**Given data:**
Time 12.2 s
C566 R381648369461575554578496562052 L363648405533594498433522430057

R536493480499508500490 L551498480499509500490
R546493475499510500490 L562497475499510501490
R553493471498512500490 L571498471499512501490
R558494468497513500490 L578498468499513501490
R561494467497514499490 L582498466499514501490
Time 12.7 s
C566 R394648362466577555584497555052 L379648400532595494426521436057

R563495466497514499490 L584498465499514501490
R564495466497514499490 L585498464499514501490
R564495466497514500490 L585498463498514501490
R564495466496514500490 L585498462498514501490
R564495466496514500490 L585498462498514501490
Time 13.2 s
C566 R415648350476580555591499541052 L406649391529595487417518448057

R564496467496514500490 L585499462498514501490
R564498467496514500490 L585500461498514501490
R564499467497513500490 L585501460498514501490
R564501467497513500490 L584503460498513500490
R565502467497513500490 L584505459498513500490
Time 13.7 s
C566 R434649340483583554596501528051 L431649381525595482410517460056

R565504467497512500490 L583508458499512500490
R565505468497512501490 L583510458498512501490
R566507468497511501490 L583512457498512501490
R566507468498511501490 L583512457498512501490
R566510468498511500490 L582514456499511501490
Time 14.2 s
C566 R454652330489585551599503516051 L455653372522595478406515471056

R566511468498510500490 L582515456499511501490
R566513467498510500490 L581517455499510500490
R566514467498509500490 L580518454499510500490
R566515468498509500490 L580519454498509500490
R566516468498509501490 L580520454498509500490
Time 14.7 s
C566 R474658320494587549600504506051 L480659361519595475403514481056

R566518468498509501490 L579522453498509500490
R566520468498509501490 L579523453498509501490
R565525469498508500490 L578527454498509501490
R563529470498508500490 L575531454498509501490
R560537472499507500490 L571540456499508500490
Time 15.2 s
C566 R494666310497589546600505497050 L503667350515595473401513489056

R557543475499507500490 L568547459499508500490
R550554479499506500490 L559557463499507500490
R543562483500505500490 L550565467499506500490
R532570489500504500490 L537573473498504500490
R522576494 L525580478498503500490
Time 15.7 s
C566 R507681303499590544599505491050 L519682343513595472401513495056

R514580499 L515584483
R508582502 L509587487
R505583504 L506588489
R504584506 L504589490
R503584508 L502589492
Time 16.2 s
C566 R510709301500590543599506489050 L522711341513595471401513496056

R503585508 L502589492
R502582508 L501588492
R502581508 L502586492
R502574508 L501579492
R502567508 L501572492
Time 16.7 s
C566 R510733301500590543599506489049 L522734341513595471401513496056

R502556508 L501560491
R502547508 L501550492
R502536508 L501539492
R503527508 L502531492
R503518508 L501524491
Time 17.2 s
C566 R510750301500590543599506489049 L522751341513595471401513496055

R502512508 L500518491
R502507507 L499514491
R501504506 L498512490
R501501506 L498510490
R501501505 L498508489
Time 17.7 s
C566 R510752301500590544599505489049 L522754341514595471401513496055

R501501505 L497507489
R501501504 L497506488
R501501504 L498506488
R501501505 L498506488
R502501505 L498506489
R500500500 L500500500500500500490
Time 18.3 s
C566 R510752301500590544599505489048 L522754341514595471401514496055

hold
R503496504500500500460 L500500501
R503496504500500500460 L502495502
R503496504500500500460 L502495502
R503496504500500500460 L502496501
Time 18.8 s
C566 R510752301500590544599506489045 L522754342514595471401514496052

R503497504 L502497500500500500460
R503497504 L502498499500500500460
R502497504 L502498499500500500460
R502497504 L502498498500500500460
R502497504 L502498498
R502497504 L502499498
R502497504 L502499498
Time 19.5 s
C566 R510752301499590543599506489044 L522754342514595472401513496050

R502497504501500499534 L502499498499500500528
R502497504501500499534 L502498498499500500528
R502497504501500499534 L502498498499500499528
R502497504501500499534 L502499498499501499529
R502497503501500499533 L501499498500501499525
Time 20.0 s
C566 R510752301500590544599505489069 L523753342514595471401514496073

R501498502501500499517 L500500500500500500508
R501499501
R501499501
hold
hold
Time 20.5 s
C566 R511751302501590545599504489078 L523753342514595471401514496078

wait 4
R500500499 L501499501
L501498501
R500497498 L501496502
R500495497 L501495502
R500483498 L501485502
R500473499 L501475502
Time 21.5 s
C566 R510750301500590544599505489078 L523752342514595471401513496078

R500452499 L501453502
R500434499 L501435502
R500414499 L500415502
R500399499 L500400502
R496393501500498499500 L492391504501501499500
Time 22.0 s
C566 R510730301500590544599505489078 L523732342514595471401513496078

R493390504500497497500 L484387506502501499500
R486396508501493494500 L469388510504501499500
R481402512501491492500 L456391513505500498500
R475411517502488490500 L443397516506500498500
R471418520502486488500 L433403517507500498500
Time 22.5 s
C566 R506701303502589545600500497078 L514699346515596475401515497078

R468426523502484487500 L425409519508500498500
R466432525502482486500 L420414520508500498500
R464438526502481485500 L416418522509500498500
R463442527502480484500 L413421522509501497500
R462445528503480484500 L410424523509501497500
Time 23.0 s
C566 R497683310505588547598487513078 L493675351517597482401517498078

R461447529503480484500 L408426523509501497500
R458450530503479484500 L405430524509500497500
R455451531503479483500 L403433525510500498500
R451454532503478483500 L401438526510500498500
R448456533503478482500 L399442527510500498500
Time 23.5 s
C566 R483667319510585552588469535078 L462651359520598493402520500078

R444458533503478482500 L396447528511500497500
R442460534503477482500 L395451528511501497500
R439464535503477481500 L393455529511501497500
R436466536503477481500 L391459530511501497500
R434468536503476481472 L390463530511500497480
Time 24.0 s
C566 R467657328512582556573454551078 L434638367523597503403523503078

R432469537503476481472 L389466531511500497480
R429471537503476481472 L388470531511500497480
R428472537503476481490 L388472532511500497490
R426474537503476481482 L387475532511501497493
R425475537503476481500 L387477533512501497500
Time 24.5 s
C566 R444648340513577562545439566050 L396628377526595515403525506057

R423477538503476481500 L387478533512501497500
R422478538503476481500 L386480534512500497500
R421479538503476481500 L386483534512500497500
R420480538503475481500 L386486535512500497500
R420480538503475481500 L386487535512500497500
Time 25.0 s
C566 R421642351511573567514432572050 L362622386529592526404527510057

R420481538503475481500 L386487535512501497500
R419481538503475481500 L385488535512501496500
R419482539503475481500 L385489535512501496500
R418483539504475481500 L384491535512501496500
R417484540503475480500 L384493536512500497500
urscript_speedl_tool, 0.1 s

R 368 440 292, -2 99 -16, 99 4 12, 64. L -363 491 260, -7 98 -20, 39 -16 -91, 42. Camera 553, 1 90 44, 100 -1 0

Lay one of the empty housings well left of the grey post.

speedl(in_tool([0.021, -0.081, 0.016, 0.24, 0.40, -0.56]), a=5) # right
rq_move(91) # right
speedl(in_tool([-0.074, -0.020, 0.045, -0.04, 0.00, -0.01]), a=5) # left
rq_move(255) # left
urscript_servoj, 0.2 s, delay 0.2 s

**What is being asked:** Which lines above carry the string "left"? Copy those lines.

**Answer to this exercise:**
Lay one of the empty housings well left of the grey post.
speedl(in_tool([-0.074, -0.020, 0.045, -0.04, 0.00, -0.01]), a=5) # left
rq_move(255) # left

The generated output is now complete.